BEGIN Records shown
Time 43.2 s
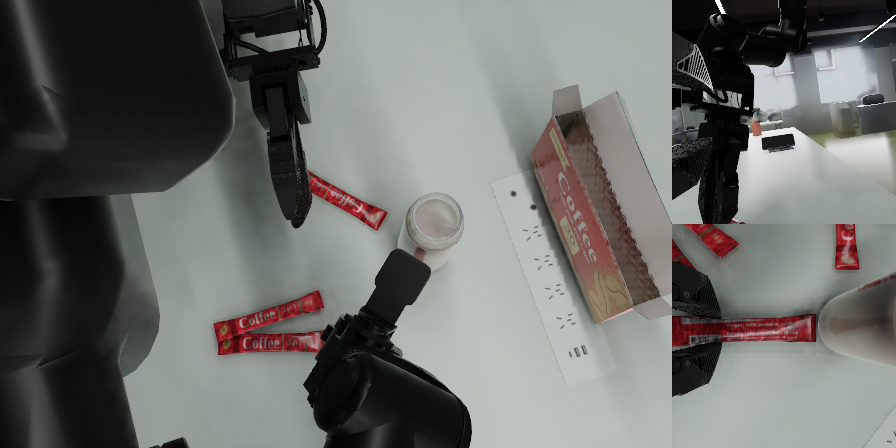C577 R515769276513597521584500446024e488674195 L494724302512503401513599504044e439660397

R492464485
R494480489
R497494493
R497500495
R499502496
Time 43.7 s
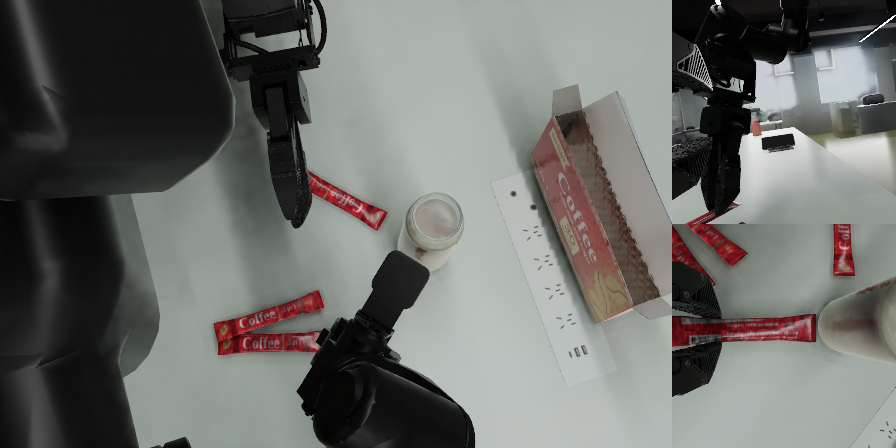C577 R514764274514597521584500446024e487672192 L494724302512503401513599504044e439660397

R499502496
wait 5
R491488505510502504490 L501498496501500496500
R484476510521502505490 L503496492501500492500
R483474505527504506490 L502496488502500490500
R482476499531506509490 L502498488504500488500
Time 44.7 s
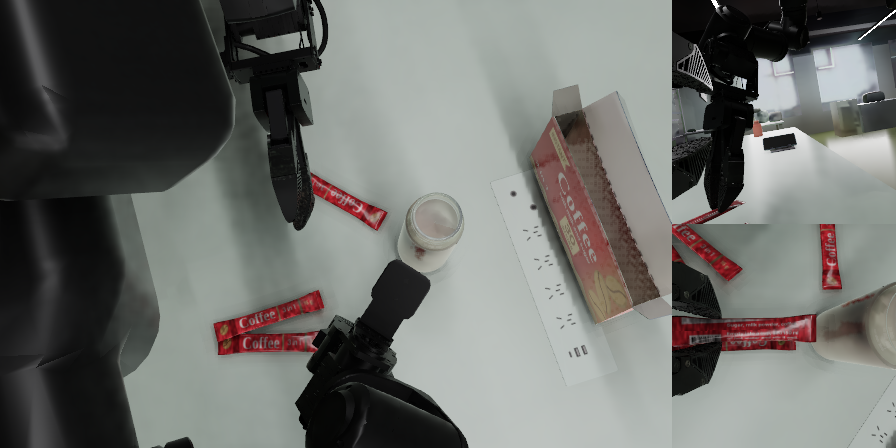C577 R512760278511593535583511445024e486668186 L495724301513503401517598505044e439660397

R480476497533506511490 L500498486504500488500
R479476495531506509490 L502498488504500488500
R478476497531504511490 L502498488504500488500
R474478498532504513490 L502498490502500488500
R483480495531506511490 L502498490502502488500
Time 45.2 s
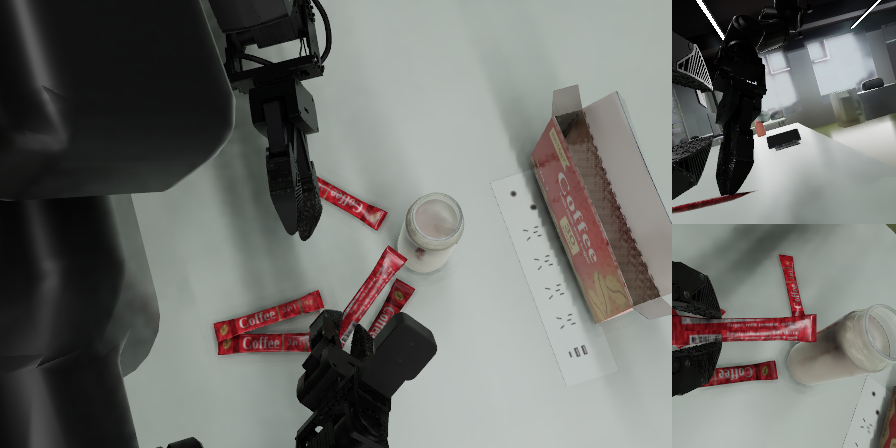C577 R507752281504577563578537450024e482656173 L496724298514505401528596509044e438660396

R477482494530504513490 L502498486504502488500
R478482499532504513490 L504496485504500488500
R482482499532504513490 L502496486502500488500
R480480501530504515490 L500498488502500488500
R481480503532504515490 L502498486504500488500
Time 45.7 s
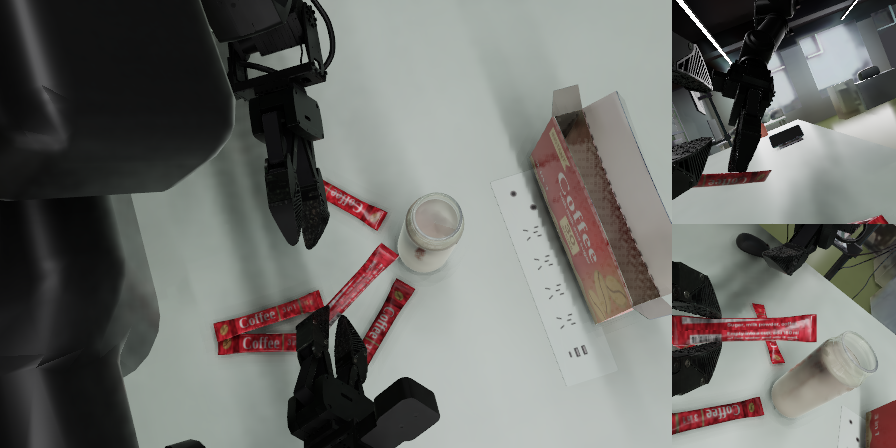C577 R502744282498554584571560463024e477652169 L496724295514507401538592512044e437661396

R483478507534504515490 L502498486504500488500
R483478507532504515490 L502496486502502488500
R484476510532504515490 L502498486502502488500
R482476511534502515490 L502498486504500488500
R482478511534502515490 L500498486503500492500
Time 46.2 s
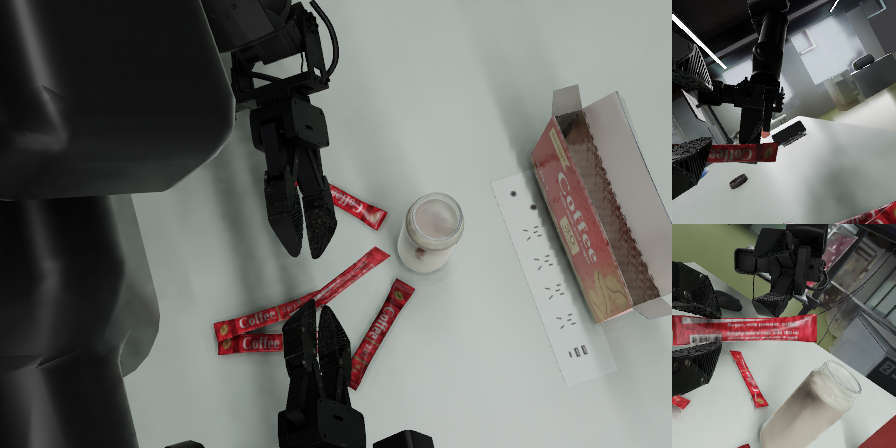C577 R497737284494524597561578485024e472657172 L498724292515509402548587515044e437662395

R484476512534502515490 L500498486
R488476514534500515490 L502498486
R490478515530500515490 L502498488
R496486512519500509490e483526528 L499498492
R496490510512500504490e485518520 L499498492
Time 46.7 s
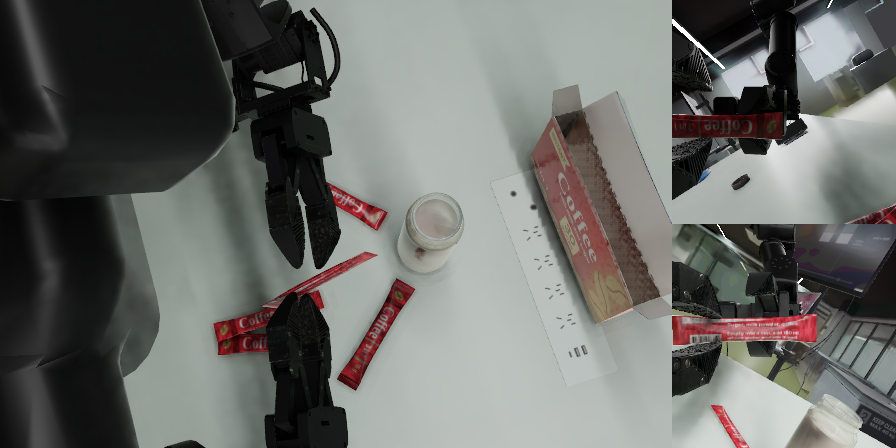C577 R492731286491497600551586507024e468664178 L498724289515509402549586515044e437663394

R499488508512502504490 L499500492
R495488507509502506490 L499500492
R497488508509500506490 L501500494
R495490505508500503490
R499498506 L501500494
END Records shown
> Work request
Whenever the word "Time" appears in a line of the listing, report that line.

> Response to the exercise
Time 43.2 s
Time 43.7 s
Time 44.7 s
Time 45.2 s
Time 45.7 s
Time 46.2 s
Time 46.7 s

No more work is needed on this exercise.